Etienne Réhmy & Gaston de Blanchegarde are agents with the French Secret Intelligence, Permanent Staff.
They are by no means the only characters of note in this series but they are the ones actively employed as operatives. The other two of great interest, Thomas Preston and the diabolical Professor Anselm Kreutzemark, have other occupations.
Réhmy is for certain an agent for his government's intelligence service. De Blanchegarde is, in the first adventure, described as being with the French Flying Corps, 'temporarily attached' but listening to the history of these two, that attachment has been going for several years and show no signs of ending. They have been working as a team since likely well into the First World War and there is no indication they plan to stop any time soon.
Réhmy is described as the "cool, competent brain of that curious partnership". He is a "short dark man between thirty and thirty-five" who was "of the Southern French type with the brownest eyes I have ever seen, eager and sanguine of expression". The last part is shown on numerous occasions as he, when not deeply involved in deadly work, is prone to be a happy, cheerful fellow, the kind people like to sit and have a drink with.
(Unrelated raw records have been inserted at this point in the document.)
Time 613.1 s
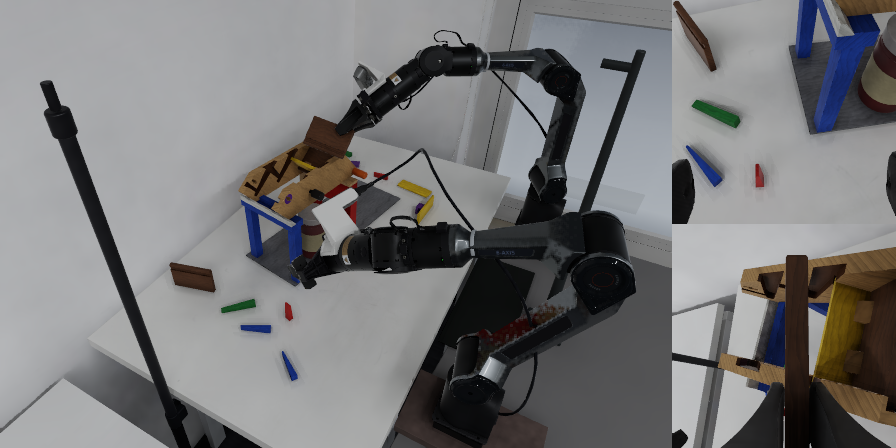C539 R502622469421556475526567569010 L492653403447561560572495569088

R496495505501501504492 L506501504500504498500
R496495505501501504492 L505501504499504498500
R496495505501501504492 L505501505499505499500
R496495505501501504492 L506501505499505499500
de Blanchegarde is described as "tall and dark. He had a thin kindly face with an indiscriminate sandy moustache cut close and almost level with the ends of his mouth." He had the "eyes and habit of a student" while also having "downcast, stooping manner of the overtrained official." In the partnership, he was "its impulsive and occasionally rash executive". A definite man of action, he chafes when forced to sit and wait, often bounding from a seated position to pace excitedly about a room for a short while before sitting back down in frustration. When it comes time to pounce on an adversary, however, his energy comes in handy a lot.
Narrating the two adventures and playing a vital role in each is an Englishman named Thomas Preston who works as a representative for his Uncle James of Jebbut & Jebbut, hardware merchants, otherwise known as a traveling salesman. Described by himself as being of fair hair with blue eyes, 5'11", Preston has been sent prior to WWI to study at university in Bonn where he learned during his two years there to speak German like a native. He was to have gone on to Oxford when the war broke out so he joined the army instead and rose to the rank of Captain in the Royal Field Artillery, receiving two wounds and the Military Cross. Preston does not have the training in cloak and dagger work that Réhmy and de Blanchegarde have but he does not lack for intelligence and perseverence, not to mention good old stubborness. Of course in the first adventure he has the heart of a beautiful woman to win, not to mention saving her life at least once, but in the second there is compelling reason for his joining the escapade except his determination to stop a really bad guy.
Professor Kreutzemark is the bad guy and he does an excellent job in that role. [Note: in some lists of series, it is he that is the named character, not Réhmy or de Blanchegarde nor even Preston though he be the point of view for both tales.] The Professor, as he is called throughout the stories, is "a figure notorious in the archives of every intelligence service in Europe". He is said to be "one of the finest chemists in Germany and responsible for a dozen foul inventions. He it was who discovered Yellow Cross gas".
The Professor is a man of considerable reputation in the back rooms and alleyways of intrigue. Use of his name can bring recalcitrant fellows to heel and make even stalwart brigands take a pause. When he is angered, which he can be at times though he hides it very well behind a thin curtain of civility, he can with but his sharp tongue and his great control of himself take charge and bring his sense of order.
Kreutzemark is described as quite tall and thin. He has a golden beard that is, while not odd looking, is nevertheless distinctive. More important to his whole coutenance are his eyes. They are extremely piercing, missing nothing as he slowly looks about a room. His ability to read people's emotions is frightening and his mesmerizing glare can and does hypnotize through his look and his melodic voice. Adding to an already impressive presentation, Kreutzemark travels with a red parrot of "malevolent appearance" who sometimes squawks "I spy strangers!" followed by a piercing whistle. According to Preston, it is very disconcerting.
With two experienced and dedicated intelligence operatives, one intelligent and resourceful amateur, and one extremely dangerous, vicious, heartless antagonist, this is wonderfully crowded arena.